Y aquí aparece la crítica de Maquiavelo
citando a Julio César: Divide y vencerás. Y es que si fuera posible hacer
coincidir en tiempo y espacio todas las manifestaciones de todos los que
tenemos algo que reclamar, veríamos que no quedarían autos circulando a los
cuales afectar. Todos estaríamos solidariamente enarbolando diferentes banderas
en calles y plazas.
Y en ocasiones somos tan ingenuos creyéndonos
agraciados, que ni siquiera nos damos cuenta de dónde ha sido sembrada la
semilla de la desunión: En las nefastas concesiones. Llámale concesión de taxi,
concesión de transporte público, planta o plaza laboral, estación de radio o
televisión, explotación o venta de gas, agua, gasolina, tiempo aire o lo que se
le ocurra a la autoridad.
En principio, una concesión es otorgada por el
gobierno para que un particular ofrezca servicios a la comunidad aprovechando
los recursos, equipos, infraestructura y cualquier tipo de obra o bien público.

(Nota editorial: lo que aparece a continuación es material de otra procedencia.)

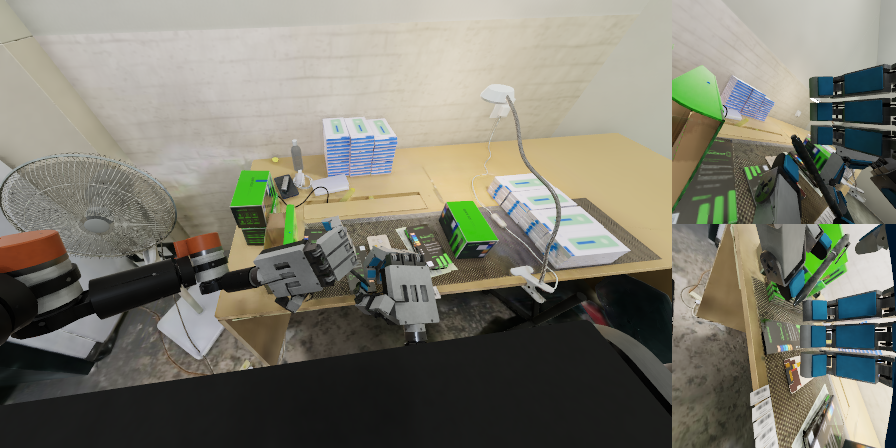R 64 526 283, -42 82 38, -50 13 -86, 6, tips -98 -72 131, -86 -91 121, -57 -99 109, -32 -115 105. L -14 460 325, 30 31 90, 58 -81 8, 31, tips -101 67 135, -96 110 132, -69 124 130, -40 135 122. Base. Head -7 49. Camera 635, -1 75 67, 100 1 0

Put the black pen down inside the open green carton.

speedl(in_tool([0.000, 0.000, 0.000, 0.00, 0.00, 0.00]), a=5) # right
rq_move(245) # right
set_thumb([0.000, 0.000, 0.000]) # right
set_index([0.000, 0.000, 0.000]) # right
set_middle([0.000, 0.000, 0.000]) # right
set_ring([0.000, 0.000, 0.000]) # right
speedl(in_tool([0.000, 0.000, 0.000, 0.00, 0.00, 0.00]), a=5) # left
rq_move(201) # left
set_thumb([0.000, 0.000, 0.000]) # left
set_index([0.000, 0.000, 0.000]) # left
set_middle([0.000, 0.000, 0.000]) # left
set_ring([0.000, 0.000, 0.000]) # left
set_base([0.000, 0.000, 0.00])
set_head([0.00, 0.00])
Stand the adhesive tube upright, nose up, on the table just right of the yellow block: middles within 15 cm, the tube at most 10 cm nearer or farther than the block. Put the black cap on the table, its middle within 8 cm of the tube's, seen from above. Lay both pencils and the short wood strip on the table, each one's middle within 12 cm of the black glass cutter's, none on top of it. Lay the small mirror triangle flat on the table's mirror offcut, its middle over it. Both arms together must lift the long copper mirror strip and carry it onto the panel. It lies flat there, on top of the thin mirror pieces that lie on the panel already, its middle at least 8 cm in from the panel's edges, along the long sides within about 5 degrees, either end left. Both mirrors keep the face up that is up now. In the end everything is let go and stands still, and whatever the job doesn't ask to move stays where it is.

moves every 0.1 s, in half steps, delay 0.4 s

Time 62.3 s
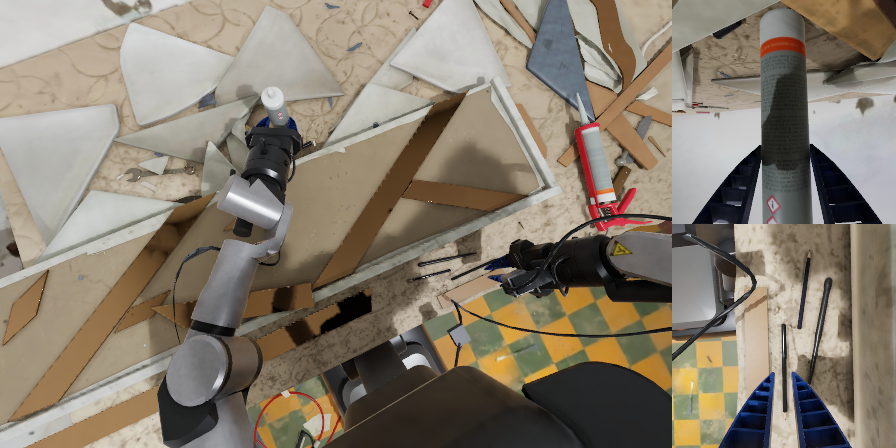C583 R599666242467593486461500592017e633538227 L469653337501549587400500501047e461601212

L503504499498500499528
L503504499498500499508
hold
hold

Por supuesto, también existen concesiones en el ámbito privado como atender la
cafetería de la escuela, otorgar el servicio de transporte de material o
humano, tener un franquicia o distribución protegida de algún producto o
servicio, etcétera. Y todo tipo de concesión es un pequeño cáncer en la
economía porque es prima de ese terrible grillete llamado monopolio. La
concesión genera incompetencia.
Y la incompetencia genera carestía en las
cosas y su empobrecimiento en calidad. Hemos visto como ante la nula (gracias a
Dios) regulación oficial de las redes sociales y el internet, un mercado libre
de oferta concesionada ha conseguido que los medios electrónicos tradicionales mejoren
sus contenidos noticiosos acercándose más a una verdad objetiva que a esa
verdad subjetiva que antes ofrecían y que hoy las redes desenmascaran. De aquí
volvemos a nuestros amigos taxistas.
Entonces, ¿Qué pasaría si un día desaparecen
las concesiones de taxis? Nada malo. El buen taxista no tendría que renovar
ante la autoridad un oneroso permiso en actitud sometida; ni esa misma
licencia, permiso o concesión asemejaría en sentido figurado una forma de
guillotina. El auto en si, no es propiedad del estado y en estricto apego a
derecho, si un taxista está inscrito en algún régimen fiscal y cumple con sus
obligaciones, no debería existir reglamento que le impida dar un servicio de
transporte regido por la oferta y la demanda. Igual con el transporte urbano y
un sin número de concesiones.
En cada oficio hay buenos y malos oferentes
por la naturaleza humana, pero los servicios no debieran ser malos de
nacimiento por los vicios en la forma de manejar la administración pública en
México. Por eso me uno a los taxistas, transportistas, maestros y demás
manifestantes recurrentes que entienden la concesión como un lastre sujeto a
infinitas normatividades que lejos de beneficiar al mexicano, solo perpetúan la
sumisión ante la autoridad de oferentes y consumidores.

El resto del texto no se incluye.